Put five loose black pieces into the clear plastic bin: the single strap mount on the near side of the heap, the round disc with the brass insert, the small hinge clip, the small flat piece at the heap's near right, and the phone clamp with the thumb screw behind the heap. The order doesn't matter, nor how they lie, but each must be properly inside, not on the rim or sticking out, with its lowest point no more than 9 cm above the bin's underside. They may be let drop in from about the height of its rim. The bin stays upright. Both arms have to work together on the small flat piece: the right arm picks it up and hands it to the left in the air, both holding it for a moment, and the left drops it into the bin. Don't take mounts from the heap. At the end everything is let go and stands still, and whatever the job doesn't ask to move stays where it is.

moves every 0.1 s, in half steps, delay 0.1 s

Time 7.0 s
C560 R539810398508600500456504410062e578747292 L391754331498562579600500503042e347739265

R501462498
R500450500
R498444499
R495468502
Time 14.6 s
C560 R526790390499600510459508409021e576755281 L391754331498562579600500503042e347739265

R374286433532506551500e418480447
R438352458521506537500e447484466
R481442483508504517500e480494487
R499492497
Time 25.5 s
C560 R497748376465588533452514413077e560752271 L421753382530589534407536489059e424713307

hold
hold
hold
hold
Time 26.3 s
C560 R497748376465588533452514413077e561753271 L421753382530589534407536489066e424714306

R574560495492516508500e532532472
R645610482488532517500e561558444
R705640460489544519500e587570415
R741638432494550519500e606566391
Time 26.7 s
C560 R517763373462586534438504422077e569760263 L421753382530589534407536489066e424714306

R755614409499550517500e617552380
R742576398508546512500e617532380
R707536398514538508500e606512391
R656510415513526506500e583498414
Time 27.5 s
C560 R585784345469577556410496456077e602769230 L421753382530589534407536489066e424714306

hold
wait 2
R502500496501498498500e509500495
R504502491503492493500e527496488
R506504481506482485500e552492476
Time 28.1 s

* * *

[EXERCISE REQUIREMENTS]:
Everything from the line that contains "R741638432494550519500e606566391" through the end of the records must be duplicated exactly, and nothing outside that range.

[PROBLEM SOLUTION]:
R741638432494550519500e606566391
Time 26.7 s
C560 R517763373462586534438504422077e569760263 L421753382530589534407536489066e424714306

R755614409499550517500e617552380
R742576398508546512500e617532380
R707536398514538508500e606512391
R656510415513526506500e583498414
Time 27.5 s
C560 R585784345469577556410496456077e602769230 L421753382530589534407536489066e424714306

hold
wait 2
R502500496501498498500e509500495
R504502491503492493500e527496488
R506504481506482485500e552492476
Time 28.1 s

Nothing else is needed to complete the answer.